The depletion of dissolved oxygen from coastal waters (i.e., hypoxia) due to anthropogenic nutrient over-enrichment is a major water quality problem worldwide.  In the Chesapeake Bay, hypoxia has been a persistent summertime feature for decades with effects on ecosystem structure, fisheries habitat, and overall environmental quality.  Despite comprehensive modeling and monitoring programs, the complex hydrodynamics, biogeochemistry, and varying inputs from a large watershed have led to uncertainty about the response of Bay hypoxia to management actions. 
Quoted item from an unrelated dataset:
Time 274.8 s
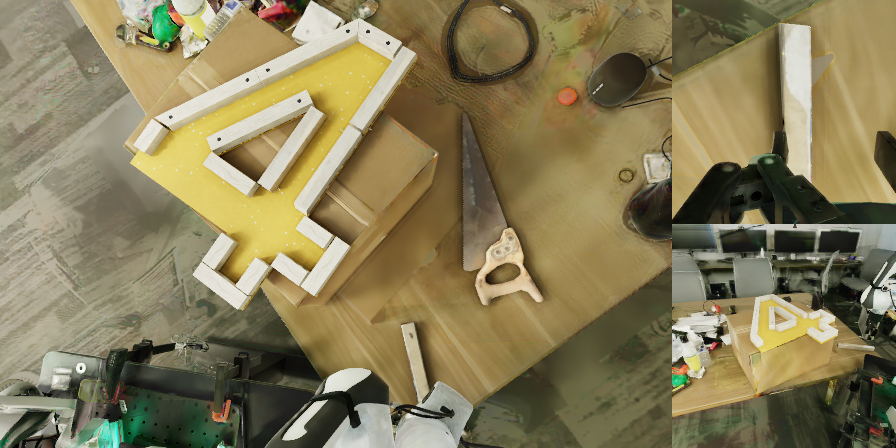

Dissolved oxygen (DO) spatially interpolated using 4 different methods and observations collected May 26-28, 1992 at 8 m deep.

In this study, we make full use of a rich set of historical monitoring data recently compiled into a prototypical environmental observatory, the Chesapeake Bay Environmental Observatory (CBEO), to develop integrated statistical and mechanistic modeling tools for understanding the extent, timing, and causes of Bay hypoxia.  Our research involves developing new methods for 4D (i.e., space and time) interpolation of existing observational data and using these methods to unravel the long-term trends and relationships between Chesapeake Bay hypoxia, stratification, nutrient loads, and regional climatic forces. The new interpolation methods have been used to develop a summertime forecast of Bay anoxia for Chesapeake Ecocheck, allowing for public dissemination of our preliminary findings on the varying influences of physical and biological factors during different times of the summer.  Results from this research have the potential to address pressing science questions about Bay water quality by quantifying the strength, relationship, and timing of hypoxia and stratification increases.  Some of these findings, as well as the new integrated statistical and mechanistic modeling methods, will be transferable to other coastal systems worldwide. 

Interpolated density profile along main channel of the Chesapeake Bay for June 13-15, 2005, showing the typical vertical density stratification that develops in late spring.